Our relationship didn’t end on a particularly sour note and we’ve been texting since then. Some of our messages have even been flirty, and now I’m finding myself daydreaming about hooking up with him the night of the party. I’m embarrassed to admit this since I feel like I should be moving on, but it’s the truth. Will hooking up with him make the breakup even worse?
– New York
Dear New York,
When you close one chapter of your life through a breakup, hooking up with your ex can feel like you’re backsliding, but that doesn’t necessarily mean you are. As humans, it’s completely normal to want to relive the good times (sexy time included), even though you’re not in a defined relationship anymore.
And in fact, it’s actually quite common to follow through on the desire to hook up with an old flame.Research has shown that nearly a quarter of adults who’ve gone through a marital separation have had sex with their former partner, and other studies have found even more newly broken up young adults have gone for it.
The phenonemon is only human, Matt Lundquist, a therapist and founder of Tribeca Therapy, told me. “Most folks in this position would say, ‘I know this person, we have good sex, and it’s nice to have sex without strings attached,'” he said. And research has shown that the act, on the whole, isn’t psychologically damaging and, in some cases, actually lessens distress.
That said, when someone decides to get in bed with an ex, there’s usually more at play than simply wanting familiar and good sex, Lundquist told me.
Like you admitted, you miss your ex, so your interest in a hookup could also be coming from a place of grief.
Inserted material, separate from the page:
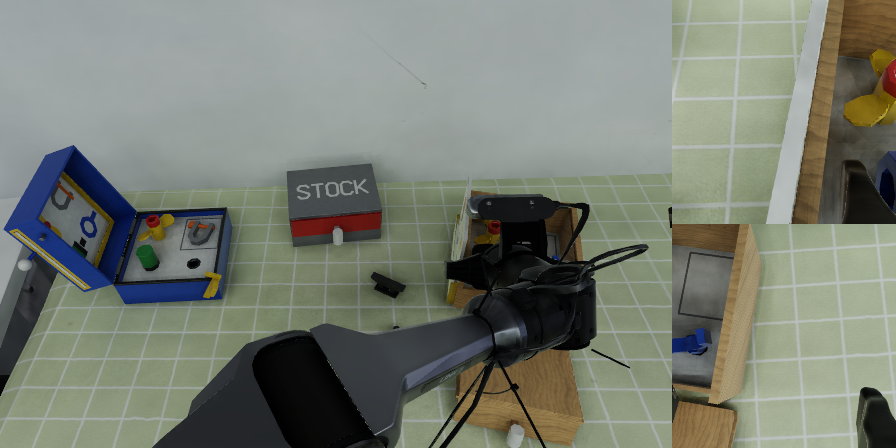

In that case, hooking up with him could fulfil your emotional needs during a time when you should find other ways to get those needs met, Lundquist said.
“People will kid themselves into thinking they have accepted the breakup, but grief is a thing you have to respect,” he said. “It could be a really hard loss that needs attention emotionally.” Continuing a non-relationship with your ex in the form of a hookup could prevent you from truly healing, he added.
Still, that doesn’t mean you should feel embarrassed or guilty if you do hook up with your old partner post-birthday party.
This probably isn’t the definitive answer you’re looking for, but the decision you make is completely up to you (well, and your ex), and both options are neither right nor wrong. I will say that if you do decide you want to get in bed with him, it’s a good idea to prepare yourself for all of the potential outcomes.
For one, he could reject your offer because he isn’t interested (heck, he could even be dating someone else). And, if you do get together for the night, there’s a major chance he’ll ghost you following the hookup or admit he’s ambivalent about your former relationship. If you don’t feel ready to deal with these tough truths, that’s probably a sign you should skip out on the hookup.
If you want to avoid the temptation, remind yourself why you broke up in the first place. Sure, post-relationship hookups can give you a glimpse of the good times momentarily, but they also have the ability to skew your memory by isolating happy memories from the true complexity of your former – and ultimatley ill-fated – partnership. Good luck.